Anything changed between testing supply and load sides of the fuses? Motor on load or anything?
The workshop was busy when I was there, closed at weekend so will remove variables.

Try cleaning the pole faces on the contactor magnets, could be just dirty pole face causing the chatter, worth a try
Thanks Pete, big fan of simple, quick and easy. Would be my preferred cure!

Clearly you can't have different voltages at the two ends of an intact fuse.
Which is what bothered me!

high-resistance connection in the neutral upstream, causing the voltages to be assymmetric.
Thanks Lucien, hadn't thought through that far yet.

if the fuse or one of its associated terminations is arcing it could have caused the tester to give a confused reading.
Fuses looked good when I removed from holders but will look at them more closely upon return, cheers Marvo.

Again thanks all, many brains make light work!
 
The reason why the ac contactor cannot hold and shake is as follows:

When the power supply system is at a low voltage, it may cause ac contactor to suck up and shake. Please check the working voltage. If the power supply load allows, change the thick wire.

The main contact or auxiliary contact often has stains or burrs, resulting in the contactor can not hold or shake.

A short circuit between the coil turns of the ac contactor causes the contactor to not be able to hold or shake.

Ac contactor core mechanical plug or reset spring is not properly adjusted.

Bad contact of buttons or terminals in the control circuit.

Electromagnet end face enters foreign body, also can have such phenomenon.

The voltage of the control power supply is different from that of the coil.
 
Hello, a mechanic friend asked me to check his hydraulic vehicle lift controls as it had failed. When I arrived the lift started working again (of course) but with some contactor chattering upon initial start for approx 5 seconds.

He was happy it was working again and wanted to get home, I had a quick check and worked through the controls for loose terminations/crimps/continuity. Had a test of voltages and rotation and found that at the bs88 fuse holders there was 240 at L1, 260 at L2 and 220 at L3 +/-2% BUT from the bottom of the fuse holders all where 240 +/- 2%.

I've stewed on it all morning, and think I'll get called back at some point, any forthcoming wisdom would be appreciated....
change the contactor for starters after about 80k switch count contacts become worn / sticky etc.
 
The reason why the ac contactor cannot hold and shake is as follows:

When the power supply system is at a low voltage, it may cause ac contactor to suck up and shake. Please check the working voltage. If the power supply load allows, change the thick wire.

The main contact or auxiliary contact often has stains or burrs, resulting in the contactor can not hold or shake.

A short circuit between the coil turns of the ac contactor causes the contactor to not be able to hold or shake.

Ac contactor core mechanical plug or reset spring is not properly adjusted.

Bad contact of buttons or terminals in the control circuit.

Electromagnet end face enters foreign body, also can have such phenomenon.

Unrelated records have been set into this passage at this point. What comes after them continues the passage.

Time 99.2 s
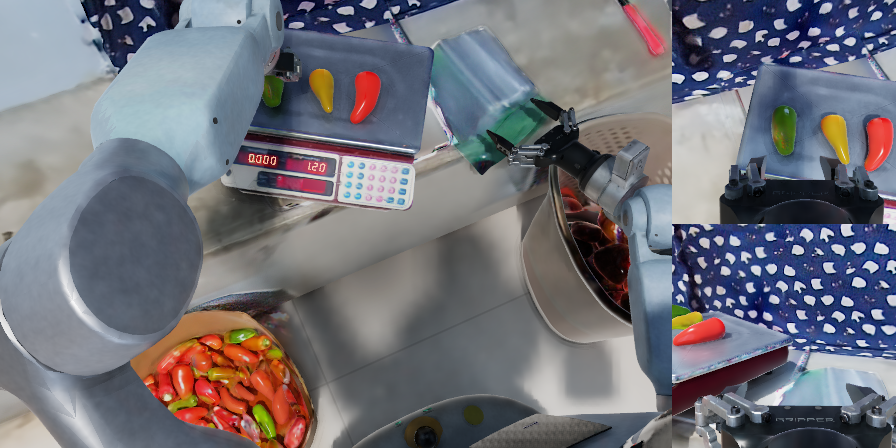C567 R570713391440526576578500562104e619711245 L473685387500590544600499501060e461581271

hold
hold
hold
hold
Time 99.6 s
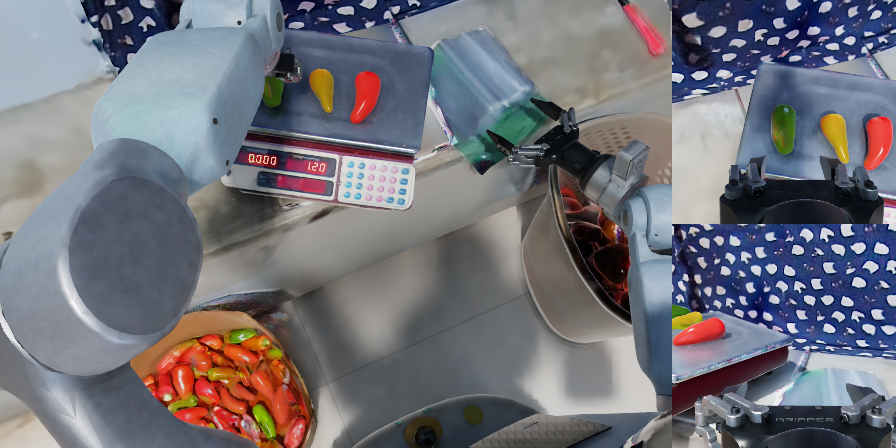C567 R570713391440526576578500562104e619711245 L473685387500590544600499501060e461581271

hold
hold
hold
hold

The voltage of the control power supply is different from that of the coil.
tbf if the control voltage is higher than the coil voltage it will burn out if lower it wont work.
 
being that this is in a garage one thing to consider is possible oil contamination, fuse blocks that are contaminated can cause some flaky readings from corrosion resistance or contamination.
its not uncommon for oil vapor condensation to enter a contactor and build up carbon on the contacts either (usually evident from smoke stains)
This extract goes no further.